Did Microsoft seriously deprecate BitBlt and 2D draw calls?

If so, it seems as if Windows is undergoing a Waylandization. "Yeah, we went ahead and removed those because they're legacy. Modern rendering pipelines don't work that way anymore." I don't WANT a rendering pipeline! I want a surface, and to make calls to scribble on it! That's it!


> Did Microsoft seriously deprecate BitBlt and 2D draw calls?

Very unlikely. Far too many applications depend on those things. It's more likely that they accidentally changed something subtle that happened to break colorForth.


> If so, it seems as if Windows is undergoing a Waylandization. "Yeah, we went ahead and

The Wayland idea looks very similar to a Microsoft brain extract: "trust us, it will be the best when it is ready", "your program doesn't work ? update to latest version", "we have updates: we disabled some things which worked before".


The whole GNOME/FD.o complex has been like that for decades. GNOME's founding document is called "Let's Make Unix Not Suck". Its whole thesis is: Unix style system integration is old and busted; the new hotness is Windows style system integration.

But for decades, Microsoft has been willing to support and work on the ancient tech that got it where it is today. The GNOME/FD.o paradigm is like Mao's continuous revolution. Out with the old and in with the new, forever and always, on an ongoing basis. Microsoft is now changing to this model. I suspect it's for similar pragmatic reasons: it's difficult to recruit young and relatively inexperienced programmers if you're just going to put them to work fixing up code bases from the 90s (written in—brotha, eugh!—C and C++).

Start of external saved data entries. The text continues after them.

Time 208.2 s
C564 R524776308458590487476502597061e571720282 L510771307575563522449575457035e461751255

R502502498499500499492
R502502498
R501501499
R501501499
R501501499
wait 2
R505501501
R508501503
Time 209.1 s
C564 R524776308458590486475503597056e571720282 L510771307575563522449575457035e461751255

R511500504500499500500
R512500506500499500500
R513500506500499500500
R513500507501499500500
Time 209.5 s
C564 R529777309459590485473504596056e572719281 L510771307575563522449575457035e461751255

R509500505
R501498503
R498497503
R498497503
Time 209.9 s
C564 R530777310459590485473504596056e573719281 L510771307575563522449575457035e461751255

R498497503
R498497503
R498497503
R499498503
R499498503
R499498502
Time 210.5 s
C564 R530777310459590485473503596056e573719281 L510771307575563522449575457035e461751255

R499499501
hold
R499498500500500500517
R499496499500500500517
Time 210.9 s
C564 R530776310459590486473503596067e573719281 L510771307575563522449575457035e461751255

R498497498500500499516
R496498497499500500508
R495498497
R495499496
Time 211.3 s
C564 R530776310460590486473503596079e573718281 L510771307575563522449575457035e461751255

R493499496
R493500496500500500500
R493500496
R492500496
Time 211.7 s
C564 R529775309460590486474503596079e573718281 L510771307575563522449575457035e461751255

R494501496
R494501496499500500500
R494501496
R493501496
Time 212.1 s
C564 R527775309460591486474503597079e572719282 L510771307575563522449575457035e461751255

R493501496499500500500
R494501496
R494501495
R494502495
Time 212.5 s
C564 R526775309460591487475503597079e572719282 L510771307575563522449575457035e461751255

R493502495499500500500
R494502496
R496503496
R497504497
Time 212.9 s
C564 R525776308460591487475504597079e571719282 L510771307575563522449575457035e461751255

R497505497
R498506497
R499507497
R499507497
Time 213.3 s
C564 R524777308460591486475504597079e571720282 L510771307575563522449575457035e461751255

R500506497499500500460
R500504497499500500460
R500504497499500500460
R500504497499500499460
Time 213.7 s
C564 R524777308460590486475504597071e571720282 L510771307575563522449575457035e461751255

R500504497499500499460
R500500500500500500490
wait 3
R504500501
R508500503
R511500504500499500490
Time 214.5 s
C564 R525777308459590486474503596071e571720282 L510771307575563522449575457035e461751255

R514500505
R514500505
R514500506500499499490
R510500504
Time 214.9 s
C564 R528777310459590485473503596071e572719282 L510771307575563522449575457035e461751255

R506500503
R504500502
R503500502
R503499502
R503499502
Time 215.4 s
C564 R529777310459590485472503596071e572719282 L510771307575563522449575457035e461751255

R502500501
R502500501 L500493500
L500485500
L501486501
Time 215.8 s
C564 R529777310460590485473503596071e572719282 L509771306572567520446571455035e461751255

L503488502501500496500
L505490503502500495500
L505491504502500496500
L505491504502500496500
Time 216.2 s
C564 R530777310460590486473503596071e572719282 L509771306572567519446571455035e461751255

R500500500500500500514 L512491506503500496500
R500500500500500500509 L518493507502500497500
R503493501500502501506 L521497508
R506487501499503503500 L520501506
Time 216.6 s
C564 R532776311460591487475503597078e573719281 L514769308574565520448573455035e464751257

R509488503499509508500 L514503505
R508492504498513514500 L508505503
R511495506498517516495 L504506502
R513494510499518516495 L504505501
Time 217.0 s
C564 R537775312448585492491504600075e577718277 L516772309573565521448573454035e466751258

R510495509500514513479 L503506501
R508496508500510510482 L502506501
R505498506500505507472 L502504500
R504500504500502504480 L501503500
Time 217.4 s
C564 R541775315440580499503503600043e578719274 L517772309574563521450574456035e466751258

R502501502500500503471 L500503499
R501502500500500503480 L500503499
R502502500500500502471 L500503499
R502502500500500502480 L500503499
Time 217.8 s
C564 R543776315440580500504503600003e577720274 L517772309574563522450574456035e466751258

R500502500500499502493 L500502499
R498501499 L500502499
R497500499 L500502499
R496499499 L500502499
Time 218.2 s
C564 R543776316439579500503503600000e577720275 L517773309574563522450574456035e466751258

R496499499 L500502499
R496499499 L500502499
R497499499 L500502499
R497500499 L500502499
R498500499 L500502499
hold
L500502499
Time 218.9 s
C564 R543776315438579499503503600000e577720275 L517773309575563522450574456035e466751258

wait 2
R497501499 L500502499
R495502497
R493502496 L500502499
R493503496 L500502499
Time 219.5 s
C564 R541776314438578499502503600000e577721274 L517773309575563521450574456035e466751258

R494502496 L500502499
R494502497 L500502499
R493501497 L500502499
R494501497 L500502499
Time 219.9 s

Since we can't get anybody to maintain that old code, it will become a liability in the future, so we're better off throwing it out and telling our users to cope.


I'm guessing a lot of the legacy stuff that still uses it also depends on some other things they wanted to change too?


I have yet to read one single story where people are actually happy with Windows 11.


I wonder how well Proton would work for it...


It looks like colorForth runs in qemu or bochs according to documentation, so Proton/wine wouldn't be required.


I could've sworn I saw something in the last month or two about BITBLT or DirectX changes on Windows.


It wouldn't surprise me to find that Windows is now flagging and quarantining unsigned, unfamiliar executables that it catches making these draw calls or really any direct Win32 calls. Microsoft, and in particular Windows Defender which you can't really turn off anymore, has gotten pretty aggressive about blocking software for "security purposes".


Are we going from "the only stable ABI on Linux is Wine", to "the only stable ABI is Wine"?

(Especially now that .NET Framework was donated to Wine...)


> Especially now that .NET Framework was donated to Wine...

Do you mean Mono, or did I miss something?


Yes, I misremembered some things. Apparently Mono has more compatibility with .NET Framework (for instance 4.81) than dotnet (the current, modern recently released in version 10).

I mixed that up to mean that .NET Framework proper was released as open source, but that's unfortunately not the case.


Mono. Not .net fw.


If there is, does anyone have any info on this?